Shoveling Shit and Killing Critters

So after the disillusionment of a short career in middle management as a Food Manager at the University of Wisconsin, I decided to take a job as kennel worker at the Humane Society next door to the Oscar Mayer hot dog factory which lent the area a fragrance of feral flatulence. The dog pound, every other day or so, fired up its Incinerator and burned the cats and dogs, kittens and puppies which Mike, our manager, had dispatched with an injection of phenobarbital, adding burnt hair and searing meat to the olfactory mix. We had ourselves an animal Auschwitz.

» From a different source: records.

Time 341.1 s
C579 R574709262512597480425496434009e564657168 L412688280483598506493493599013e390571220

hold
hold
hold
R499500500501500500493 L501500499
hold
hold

I had gone to the Pound to look for a pet, see if they had a little guy whose beseeching eyes thawed my wintry heart enough to adopt. I found a wiener dog, appropriately enough, a dachshund, and by the time I’d put the little fellow on a leash, I’d seen the sign Kennel Worker Wanted, applied for and been accepted as their new employee, start next day.

There were three of us on the crew working the pens and the outdoor runs. Larry sprayed down the pens, I was the puppy room guy and Mary Jean handled the cats. All day I cleaned the poop and piss, laid down fresh newspapers and talked to prospective adopters. My partner Larry had just gotten out of prison, served 16 months for selling LSD to a federal undercover narcotics agent, and this job was the only one he’d found where an ex-felon could get hired. Mary Jean had terminal cancer, she told us one day at lunch break, but she didn’t. She just liked the idea, I guess, of an early and tragic demise. Maybe too much soap opera in her teens.

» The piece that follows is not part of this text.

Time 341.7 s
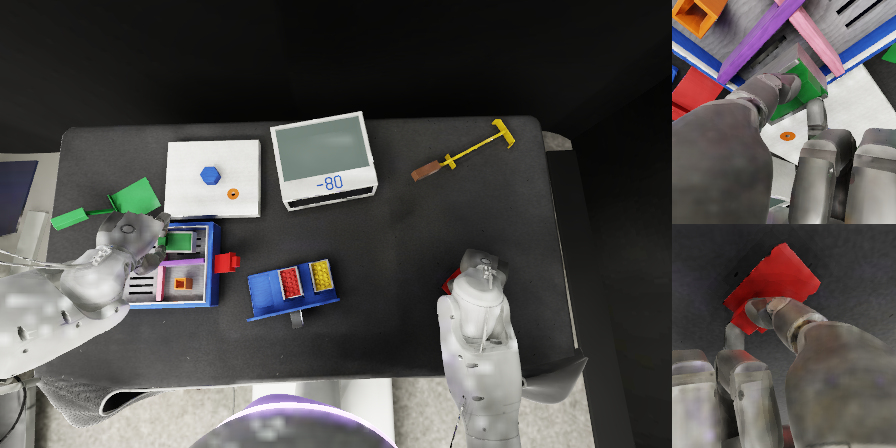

I told myself shoveling shit was no worse — and maybe the same — as my last job, just slightly more literal. And maybe that was true. But I never killed anyone or anything at my dining hall or my grill or my ice cream parlor. Even though I did poison a few dozen folks with my toxic potato salad warmed to a microbial paradise under the heating lamps. But that, I told the cuisine cops who finally discovered the source for the rash of food poisonings, was accidental, the result of ignorance. Personally, I always like my potato salad a little on the warm side.

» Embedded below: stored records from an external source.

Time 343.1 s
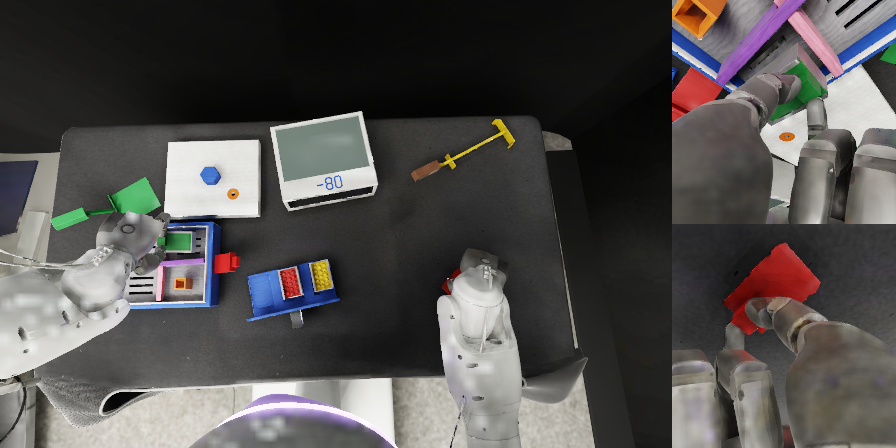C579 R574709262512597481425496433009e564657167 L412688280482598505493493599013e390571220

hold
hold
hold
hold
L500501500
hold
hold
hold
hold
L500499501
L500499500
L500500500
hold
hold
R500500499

I lasted three months at the kennel. You can only kill so many dogs and cats before the toll on your psyche weighs on you with the tonnage of guilt no rationalization can lighten. To lighten the burden, I ended up adopting three dogs, maybe a bit too much atonement for a one bedroom upstairs apartment over a TV repair shop. But of course, that’s another story. One, for the time being, I’ll spare you.